Open ivan-mogilko opened 1 year ago
Hmm, while the above is still a proper way to go, I remembered that the actual problem with GUI classes is bigger, and may require a more serious changes (it also is related not only to GUI classes, but primarily to them for some reason). I need to think this over and open a separate ticket perhaps.
EDIT: also to CharacterInfo.
our_eip
The set_our_eip calls could be hidden by a macro and then just define to empty - like #define SET_EIP(X)
. Other way could be a class EIP with a get and set to it's static member - and maybe having the methods inline defined in the header too.
I think I'd rather remove uses of "our_eip" from Common code completely. That ended up to be a collection of utility and shared data loading (GUI drawing and input handling is probably the only notable exception, but there's #2058 for that).
Problem
This task is complementary with #1833. Currently there are several global objects declared or defined in the Common code. A number of shared functions, such as ones that load data, or draw game elements (GUI classes), reference these global objects. Some of these objects are defined right in the Common, others may be defined in the engine part but declared in Common.

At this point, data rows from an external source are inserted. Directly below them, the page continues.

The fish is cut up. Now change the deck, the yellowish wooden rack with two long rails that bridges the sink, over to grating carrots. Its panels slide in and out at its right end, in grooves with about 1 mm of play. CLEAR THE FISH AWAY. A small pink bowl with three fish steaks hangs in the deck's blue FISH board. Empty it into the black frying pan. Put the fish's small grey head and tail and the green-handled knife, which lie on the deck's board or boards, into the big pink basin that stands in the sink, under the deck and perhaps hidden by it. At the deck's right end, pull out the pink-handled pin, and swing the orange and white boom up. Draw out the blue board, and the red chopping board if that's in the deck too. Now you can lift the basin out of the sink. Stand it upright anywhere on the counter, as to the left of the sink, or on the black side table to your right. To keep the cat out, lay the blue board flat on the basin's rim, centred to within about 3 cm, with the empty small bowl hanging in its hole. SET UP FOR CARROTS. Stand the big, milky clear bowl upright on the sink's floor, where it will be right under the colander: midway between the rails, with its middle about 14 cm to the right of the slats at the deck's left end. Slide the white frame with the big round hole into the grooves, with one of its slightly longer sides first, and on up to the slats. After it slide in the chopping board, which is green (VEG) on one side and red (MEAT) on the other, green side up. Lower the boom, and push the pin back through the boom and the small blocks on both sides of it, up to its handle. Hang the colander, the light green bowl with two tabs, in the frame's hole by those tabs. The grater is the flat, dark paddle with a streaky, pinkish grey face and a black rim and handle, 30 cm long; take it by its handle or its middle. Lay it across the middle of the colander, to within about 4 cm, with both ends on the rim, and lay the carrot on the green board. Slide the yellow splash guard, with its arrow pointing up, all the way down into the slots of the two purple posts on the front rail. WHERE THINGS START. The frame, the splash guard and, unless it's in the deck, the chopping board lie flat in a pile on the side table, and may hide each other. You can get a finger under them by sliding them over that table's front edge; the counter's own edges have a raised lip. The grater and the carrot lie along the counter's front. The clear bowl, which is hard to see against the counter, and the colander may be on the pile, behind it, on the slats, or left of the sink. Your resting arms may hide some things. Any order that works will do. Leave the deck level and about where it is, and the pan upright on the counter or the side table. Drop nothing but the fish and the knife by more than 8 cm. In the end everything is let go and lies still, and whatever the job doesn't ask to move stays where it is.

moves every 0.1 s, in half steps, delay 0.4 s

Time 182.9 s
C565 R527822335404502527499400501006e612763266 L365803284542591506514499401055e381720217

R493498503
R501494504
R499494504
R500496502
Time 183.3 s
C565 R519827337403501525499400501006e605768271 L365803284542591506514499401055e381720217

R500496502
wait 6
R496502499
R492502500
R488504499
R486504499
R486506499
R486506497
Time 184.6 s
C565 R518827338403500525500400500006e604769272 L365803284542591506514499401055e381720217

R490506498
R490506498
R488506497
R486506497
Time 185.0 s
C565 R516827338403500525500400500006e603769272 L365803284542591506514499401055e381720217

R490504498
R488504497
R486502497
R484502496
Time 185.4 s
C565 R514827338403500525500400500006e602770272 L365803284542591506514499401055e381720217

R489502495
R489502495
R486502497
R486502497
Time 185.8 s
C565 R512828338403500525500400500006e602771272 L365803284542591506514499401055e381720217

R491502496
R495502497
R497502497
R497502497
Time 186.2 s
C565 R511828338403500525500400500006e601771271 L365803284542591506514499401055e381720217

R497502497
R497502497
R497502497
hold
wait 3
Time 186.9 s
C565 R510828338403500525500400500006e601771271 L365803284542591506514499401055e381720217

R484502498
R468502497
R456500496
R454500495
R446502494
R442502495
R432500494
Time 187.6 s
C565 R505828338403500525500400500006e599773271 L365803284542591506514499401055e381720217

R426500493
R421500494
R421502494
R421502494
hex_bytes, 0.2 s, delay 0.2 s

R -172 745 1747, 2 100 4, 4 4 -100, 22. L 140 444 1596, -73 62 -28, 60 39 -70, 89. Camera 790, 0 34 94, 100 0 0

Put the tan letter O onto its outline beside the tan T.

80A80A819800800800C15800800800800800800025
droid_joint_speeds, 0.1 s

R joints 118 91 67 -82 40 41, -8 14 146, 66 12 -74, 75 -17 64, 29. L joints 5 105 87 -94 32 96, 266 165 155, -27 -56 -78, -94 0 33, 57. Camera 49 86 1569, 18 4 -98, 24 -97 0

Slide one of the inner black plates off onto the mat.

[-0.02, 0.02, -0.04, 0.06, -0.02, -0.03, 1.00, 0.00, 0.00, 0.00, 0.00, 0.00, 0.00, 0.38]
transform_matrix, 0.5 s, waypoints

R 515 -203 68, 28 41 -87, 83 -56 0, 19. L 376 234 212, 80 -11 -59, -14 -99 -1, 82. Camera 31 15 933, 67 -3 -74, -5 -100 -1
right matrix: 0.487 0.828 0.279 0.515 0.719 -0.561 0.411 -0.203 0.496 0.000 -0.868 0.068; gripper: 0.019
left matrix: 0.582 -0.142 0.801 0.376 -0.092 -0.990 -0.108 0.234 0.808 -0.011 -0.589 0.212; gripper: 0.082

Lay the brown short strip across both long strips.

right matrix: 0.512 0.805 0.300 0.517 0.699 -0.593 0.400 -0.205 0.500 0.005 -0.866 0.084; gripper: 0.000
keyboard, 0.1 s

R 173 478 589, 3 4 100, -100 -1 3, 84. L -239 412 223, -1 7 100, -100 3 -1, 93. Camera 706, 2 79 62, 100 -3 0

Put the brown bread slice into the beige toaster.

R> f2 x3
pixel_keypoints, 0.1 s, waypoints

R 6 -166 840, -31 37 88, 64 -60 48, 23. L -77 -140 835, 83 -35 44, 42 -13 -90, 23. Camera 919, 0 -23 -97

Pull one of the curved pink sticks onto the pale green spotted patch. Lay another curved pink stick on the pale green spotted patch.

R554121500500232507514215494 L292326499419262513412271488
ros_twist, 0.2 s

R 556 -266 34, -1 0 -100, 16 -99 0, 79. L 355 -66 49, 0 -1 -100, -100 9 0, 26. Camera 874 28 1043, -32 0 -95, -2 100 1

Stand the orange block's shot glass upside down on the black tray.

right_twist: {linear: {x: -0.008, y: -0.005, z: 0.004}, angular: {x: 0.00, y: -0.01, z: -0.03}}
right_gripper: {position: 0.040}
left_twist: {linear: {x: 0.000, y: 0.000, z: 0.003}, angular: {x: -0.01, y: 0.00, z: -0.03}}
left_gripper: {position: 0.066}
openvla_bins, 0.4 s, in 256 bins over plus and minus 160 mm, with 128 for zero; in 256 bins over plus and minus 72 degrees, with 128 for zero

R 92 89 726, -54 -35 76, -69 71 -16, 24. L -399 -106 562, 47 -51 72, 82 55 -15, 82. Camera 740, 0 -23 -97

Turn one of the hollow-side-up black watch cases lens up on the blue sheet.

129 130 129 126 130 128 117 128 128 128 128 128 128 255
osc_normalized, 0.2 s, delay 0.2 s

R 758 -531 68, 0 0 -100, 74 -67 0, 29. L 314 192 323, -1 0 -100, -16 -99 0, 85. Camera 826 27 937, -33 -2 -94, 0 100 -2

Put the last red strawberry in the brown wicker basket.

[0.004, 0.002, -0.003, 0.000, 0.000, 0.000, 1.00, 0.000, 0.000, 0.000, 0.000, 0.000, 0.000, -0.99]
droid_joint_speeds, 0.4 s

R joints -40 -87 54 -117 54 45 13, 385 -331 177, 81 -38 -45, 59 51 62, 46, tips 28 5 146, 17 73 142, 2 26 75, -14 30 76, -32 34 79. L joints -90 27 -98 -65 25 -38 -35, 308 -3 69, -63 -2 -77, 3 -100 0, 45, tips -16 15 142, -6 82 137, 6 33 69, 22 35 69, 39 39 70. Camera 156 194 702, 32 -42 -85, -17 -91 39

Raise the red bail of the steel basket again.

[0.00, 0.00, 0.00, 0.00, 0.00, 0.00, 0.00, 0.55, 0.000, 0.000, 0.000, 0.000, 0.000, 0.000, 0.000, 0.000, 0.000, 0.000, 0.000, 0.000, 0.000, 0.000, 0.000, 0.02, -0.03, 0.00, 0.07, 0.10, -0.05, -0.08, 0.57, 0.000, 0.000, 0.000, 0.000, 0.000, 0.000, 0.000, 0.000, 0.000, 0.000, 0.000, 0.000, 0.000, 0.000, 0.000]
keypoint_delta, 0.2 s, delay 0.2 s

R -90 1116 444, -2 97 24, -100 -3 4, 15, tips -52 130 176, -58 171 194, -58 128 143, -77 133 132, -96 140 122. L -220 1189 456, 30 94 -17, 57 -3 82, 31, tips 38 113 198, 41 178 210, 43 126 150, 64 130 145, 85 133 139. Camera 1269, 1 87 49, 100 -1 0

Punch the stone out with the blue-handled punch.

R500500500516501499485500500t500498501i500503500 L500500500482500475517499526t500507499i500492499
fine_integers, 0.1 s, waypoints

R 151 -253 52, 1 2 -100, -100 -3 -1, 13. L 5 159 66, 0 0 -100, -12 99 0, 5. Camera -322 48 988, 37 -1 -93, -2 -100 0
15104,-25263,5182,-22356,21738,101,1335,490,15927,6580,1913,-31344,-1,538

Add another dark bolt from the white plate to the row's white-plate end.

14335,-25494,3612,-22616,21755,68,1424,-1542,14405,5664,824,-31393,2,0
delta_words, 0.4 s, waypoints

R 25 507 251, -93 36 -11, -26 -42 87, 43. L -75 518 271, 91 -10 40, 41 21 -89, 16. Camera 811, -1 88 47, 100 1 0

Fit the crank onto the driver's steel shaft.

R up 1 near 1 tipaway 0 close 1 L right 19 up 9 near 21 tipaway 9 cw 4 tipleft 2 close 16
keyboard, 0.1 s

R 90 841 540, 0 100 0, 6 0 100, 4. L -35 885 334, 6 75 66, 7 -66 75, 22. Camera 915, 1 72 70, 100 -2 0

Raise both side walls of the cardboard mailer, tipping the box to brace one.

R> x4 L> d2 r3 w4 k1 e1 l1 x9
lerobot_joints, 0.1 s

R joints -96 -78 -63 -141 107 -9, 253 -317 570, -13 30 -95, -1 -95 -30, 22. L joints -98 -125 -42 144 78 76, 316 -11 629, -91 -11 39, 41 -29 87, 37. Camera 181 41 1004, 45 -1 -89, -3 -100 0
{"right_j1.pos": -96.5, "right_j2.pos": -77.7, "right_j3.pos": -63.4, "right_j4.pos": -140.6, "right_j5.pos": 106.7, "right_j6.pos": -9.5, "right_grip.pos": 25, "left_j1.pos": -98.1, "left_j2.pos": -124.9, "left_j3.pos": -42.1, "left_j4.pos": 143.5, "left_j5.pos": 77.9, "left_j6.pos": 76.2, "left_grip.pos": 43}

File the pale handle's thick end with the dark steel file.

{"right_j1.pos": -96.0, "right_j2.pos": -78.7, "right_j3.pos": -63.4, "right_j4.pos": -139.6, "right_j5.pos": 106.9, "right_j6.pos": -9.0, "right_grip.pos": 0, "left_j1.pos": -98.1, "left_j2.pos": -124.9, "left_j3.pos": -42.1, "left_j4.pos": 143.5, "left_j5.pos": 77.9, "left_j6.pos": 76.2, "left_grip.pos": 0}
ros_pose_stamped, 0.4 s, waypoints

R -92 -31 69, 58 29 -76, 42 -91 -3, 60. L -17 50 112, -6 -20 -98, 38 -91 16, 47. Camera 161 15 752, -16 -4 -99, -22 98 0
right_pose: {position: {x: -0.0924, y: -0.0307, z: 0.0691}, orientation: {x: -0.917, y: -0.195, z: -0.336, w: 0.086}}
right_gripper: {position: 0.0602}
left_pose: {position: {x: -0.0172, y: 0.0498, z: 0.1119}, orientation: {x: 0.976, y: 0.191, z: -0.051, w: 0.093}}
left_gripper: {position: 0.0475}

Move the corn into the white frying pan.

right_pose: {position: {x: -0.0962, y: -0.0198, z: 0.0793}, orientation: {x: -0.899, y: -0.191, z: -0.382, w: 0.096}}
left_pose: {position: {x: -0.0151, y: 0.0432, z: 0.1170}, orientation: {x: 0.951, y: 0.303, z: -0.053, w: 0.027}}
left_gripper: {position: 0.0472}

This is a bad program structure, as it makes it difficult (if not impossible) to link some of the shared classes or functions separately; for instance if they are required for standalone tools.
These global objects are:
InteractionVariable globalvars[MAX_GLOBAL_VARIABLES]
Solution
Instead of referencing global objects, the functions in Common code might receive necessary objects as arguments. In certain cases the logic may have to be changed a little: for example, instead of using strictly AssetMgr to open a data stream, a common function or a class may instead require that stream to be passed as a parameter (in such case the stream has to be opened prior to calling this common function, whether using AssetManager or other means - would depend on the context in which the common function is called).